Dual Doping of N and F on Co3O4 to Activate the Lattice Oxygen for Efficient and Robust Oxygen Evolution Reaction

Abstract

The oxygen evolution reaction (OER) is a pivotal process in numerous renewable energy conversion technologies. However, its sluggish intrinsic kinetics and intricate transfer process impede the efficient conversion of energy. Activating the lattice oxygen mechanism (LOM) is of paramount importance to break through the theoretical scaling relationship and boost the oxygen evolution catalytic activity. In this contribution, N and F are successfully introduced into Co₃O₄ simultaneously as heteroatoms via a controllable plasma strategy to modulate the covalency property of metal-oxygen.

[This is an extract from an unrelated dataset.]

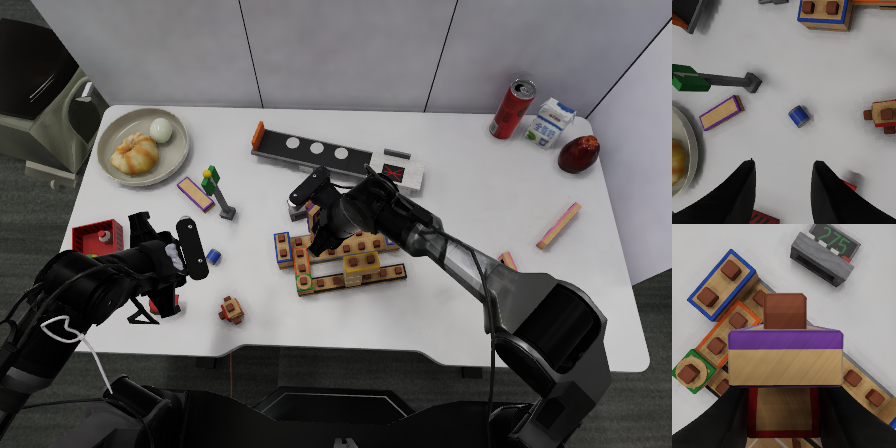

Theoretical simulations and experiment results demonstrated that the covalency of the cobalt-oxygen bond is significantly enhanced under the synergistic effect of N and F, successfully triggering the LOM pathway and facilitating the OER process. The N, F-Co₃O₄ composite displays an impressive OER performance, exhibiting a low overpotential of 254 mV at 10 mA cm⁻² and remarkable stability at 20, 150, and 400 mA cm⁻². In addition, The N, F-Co₃O₄ also exhibits a low overpotential of 285 mV at 20 mA cm⁻² in 1 m KOH + 0.5 m NaCl solution, and remarkable performance on overall water splitting. This work offers profound insights into the OER mechanism and a crucial strategy for enhancing the electrocatalytic activity of spinel oxides.